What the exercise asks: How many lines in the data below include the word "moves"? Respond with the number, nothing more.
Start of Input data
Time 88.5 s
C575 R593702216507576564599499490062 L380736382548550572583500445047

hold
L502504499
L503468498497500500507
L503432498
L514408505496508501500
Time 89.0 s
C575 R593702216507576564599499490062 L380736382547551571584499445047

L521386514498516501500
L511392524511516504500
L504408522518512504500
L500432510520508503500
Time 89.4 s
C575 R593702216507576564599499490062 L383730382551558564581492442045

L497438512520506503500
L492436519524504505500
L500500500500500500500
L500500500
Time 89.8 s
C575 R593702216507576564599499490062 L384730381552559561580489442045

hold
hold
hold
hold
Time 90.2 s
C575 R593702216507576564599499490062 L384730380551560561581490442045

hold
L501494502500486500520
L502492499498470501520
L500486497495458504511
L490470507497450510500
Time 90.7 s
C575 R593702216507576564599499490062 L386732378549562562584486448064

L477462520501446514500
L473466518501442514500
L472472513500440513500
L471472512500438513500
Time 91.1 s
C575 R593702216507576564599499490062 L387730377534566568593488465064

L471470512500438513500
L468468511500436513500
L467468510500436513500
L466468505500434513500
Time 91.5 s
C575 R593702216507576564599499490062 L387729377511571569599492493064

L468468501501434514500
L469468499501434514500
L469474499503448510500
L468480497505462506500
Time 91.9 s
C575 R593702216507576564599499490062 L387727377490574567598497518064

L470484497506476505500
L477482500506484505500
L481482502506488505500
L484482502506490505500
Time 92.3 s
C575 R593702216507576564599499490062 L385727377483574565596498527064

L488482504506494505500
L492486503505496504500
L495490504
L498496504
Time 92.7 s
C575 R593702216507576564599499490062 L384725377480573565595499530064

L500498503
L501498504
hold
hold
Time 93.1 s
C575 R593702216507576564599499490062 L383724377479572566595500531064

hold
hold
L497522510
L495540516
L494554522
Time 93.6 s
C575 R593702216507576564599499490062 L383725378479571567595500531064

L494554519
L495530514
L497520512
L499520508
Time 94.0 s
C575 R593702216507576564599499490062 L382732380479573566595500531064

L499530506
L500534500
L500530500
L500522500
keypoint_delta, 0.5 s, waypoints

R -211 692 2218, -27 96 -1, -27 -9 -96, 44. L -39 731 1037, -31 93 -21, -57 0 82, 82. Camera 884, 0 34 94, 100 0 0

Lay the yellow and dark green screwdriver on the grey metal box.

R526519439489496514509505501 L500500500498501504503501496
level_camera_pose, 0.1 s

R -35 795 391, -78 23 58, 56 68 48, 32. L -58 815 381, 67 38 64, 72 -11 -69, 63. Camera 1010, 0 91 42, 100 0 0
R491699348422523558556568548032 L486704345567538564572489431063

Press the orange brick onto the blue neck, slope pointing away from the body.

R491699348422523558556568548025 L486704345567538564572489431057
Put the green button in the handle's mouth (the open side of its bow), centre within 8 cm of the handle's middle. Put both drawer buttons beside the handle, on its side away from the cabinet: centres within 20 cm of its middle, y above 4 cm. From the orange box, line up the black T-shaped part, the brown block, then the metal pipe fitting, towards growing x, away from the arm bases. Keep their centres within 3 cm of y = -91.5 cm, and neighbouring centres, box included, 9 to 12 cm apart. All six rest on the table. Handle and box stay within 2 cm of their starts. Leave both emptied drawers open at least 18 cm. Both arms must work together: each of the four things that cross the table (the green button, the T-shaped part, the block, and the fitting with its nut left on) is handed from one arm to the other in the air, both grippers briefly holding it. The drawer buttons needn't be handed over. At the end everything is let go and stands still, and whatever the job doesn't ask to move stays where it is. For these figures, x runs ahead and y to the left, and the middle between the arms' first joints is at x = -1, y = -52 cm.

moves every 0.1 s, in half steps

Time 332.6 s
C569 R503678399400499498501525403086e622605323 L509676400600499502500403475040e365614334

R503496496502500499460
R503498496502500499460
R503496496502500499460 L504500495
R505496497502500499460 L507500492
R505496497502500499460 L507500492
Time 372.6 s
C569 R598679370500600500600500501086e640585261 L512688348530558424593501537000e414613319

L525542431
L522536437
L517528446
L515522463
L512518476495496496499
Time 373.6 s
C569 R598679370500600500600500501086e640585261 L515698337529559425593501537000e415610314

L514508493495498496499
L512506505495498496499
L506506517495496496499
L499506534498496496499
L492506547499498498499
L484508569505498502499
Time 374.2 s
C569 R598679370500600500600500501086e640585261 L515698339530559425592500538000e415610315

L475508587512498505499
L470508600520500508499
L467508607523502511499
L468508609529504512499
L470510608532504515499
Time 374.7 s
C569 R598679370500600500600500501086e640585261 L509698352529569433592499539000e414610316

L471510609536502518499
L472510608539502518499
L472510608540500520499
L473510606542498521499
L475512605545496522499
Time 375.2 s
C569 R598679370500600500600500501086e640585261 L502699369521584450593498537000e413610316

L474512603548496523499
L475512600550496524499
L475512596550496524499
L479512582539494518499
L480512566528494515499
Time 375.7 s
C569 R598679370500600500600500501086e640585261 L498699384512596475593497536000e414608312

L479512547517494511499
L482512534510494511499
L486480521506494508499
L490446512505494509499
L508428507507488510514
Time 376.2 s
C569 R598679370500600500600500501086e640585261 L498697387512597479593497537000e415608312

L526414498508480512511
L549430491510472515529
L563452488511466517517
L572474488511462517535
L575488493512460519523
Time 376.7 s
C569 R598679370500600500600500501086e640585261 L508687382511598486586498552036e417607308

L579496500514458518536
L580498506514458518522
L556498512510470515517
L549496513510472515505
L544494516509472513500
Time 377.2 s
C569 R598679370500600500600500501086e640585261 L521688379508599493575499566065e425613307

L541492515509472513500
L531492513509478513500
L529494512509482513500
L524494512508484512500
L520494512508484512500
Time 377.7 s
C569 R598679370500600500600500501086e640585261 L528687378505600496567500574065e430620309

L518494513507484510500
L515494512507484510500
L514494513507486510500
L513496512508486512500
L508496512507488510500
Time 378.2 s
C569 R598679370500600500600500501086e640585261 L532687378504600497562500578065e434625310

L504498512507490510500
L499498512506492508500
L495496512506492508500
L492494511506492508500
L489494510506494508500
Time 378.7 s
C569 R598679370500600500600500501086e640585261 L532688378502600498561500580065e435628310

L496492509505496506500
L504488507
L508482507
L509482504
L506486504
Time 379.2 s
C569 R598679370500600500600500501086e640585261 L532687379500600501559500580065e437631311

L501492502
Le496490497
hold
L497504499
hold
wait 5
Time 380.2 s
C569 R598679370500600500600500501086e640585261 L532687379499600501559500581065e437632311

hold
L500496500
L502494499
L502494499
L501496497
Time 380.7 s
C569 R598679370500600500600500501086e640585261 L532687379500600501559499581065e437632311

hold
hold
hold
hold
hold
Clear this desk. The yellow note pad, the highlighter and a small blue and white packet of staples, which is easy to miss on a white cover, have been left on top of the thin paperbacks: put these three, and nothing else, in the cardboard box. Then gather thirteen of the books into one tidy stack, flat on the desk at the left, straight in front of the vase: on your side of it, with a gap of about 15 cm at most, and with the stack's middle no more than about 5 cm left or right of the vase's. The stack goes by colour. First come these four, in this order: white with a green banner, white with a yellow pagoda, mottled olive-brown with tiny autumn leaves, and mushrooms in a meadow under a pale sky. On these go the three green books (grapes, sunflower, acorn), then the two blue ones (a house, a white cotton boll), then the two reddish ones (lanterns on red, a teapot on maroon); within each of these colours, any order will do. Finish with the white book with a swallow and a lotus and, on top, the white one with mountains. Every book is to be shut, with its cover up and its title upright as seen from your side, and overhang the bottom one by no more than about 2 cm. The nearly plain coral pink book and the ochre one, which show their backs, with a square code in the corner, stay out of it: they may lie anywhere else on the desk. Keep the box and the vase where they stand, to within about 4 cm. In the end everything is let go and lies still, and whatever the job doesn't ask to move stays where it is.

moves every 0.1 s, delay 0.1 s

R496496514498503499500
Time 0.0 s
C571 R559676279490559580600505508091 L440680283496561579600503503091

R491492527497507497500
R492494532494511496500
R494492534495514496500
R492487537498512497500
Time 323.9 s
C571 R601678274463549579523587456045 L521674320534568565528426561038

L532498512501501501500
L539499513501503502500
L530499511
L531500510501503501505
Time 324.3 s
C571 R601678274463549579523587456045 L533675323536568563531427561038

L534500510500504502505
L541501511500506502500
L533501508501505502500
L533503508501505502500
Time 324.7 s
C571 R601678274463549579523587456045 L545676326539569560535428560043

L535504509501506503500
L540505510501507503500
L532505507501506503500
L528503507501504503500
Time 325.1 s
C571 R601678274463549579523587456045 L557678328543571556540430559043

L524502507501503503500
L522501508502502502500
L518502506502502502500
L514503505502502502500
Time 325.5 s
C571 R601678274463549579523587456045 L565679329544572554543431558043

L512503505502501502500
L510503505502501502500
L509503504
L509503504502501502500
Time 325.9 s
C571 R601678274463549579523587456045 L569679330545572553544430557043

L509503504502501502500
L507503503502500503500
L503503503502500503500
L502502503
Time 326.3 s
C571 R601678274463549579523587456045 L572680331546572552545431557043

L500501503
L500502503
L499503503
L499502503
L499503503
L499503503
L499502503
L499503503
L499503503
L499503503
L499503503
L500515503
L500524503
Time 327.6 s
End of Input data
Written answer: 2